Another super awesome thing about Roku 3 is that the remote has a headphone jack in it. It works seamlessly and when I want to watch a movie or a documentary silently, especially when everyone else is sleeping. I can just plug in any headphones or earbuds I have lying around and it "just works". And works with fairly good audio quality. Consider that wireless headphones cost as much as the Roku device itself and have additional hassles of keeping them charged etc.

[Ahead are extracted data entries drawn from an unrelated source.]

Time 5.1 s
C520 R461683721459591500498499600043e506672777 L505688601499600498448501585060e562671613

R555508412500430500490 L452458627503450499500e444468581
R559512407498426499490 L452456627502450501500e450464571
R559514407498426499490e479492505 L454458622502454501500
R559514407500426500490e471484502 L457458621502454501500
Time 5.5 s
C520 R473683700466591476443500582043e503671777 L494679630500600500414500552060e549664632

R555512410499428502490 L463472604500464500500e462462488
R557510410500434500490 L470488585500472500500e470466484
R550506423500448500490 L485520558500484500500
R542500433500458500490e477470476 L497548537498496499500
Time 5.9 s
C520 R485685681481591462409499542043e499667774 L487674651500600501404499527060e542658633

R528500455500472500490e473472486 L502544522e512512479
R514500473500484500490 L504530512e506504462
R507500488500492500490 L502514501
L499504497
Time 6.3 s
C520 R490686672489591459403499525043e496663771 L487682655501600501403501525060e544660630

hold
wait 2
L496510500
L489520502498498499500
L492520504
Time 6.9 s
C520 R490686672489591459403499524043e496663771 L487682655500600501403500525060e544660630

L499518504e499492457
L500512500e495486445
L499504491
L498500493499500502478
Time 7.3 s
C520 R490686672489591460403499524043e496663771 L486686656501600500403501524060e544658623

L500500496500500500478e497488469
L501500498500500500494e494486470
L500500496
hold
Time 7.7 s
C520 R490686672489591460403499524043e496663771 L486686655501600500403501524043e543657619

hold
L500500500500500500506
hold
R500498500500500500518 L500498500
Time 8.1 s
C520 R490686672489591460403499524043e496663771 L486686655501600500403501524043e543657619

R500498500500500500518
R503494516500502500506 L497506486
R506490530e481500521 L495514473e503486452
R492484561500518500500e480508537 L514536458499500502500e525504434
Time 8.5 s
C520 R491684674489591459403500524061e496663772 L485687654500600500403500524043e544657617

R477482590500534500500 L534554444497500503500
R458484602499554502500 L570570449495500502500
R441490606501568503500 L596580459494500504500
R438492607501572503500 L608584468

Finally, phone. I was paying a ton of money (about $50 or so) for Vonage. While Vonage's service was good, I wanted to try something different. So I replaced it with Ooma. The device costs $100 but it gives me lifetime phone service and lifetime unlimited domestic calls - which honestly, is a no brainer. Service and voice quality has been as good as anything else I have ever used for telephony. International calls are not free (unlike domestic calls) but are still priced very reasonably - about 6 cents or so a minute. And the device has an answering machine built into it.
All in all, I felt that despite Channelmaster and OTA channels, I was quite let down and disappointed by it. If I had to do it again, I would not even bother. I guess the main reason is that the content available OTA just does not interest me personally (except football and sports of course!). And then it is spotty and unreliable. I would focus purely on stuff available online - on-demand or live streaming. I only wish that services like Sling would expand their coverage to become full blown cable TV alternatives. Even if they priced themselves similarly (say, $50-$80) and offered enough options for users to mix and match channels at different price points, it still represents a significantly better option compared to traditional cable. It is to cable what Google Fi is to cell phone services. For phone, I would highly recommend Ooma. Just as I would highly recommend Roku 3.
Oh, and I would also highly recommend a Logitech Harmony 650 (or above) remote. I was able to cut down from 5 remotes down to 1. While I can manage multiple remotes, my family was just so frustrated and would often get stuck because the TV was on, the DVR was on, but the AVR was switched off - or some such.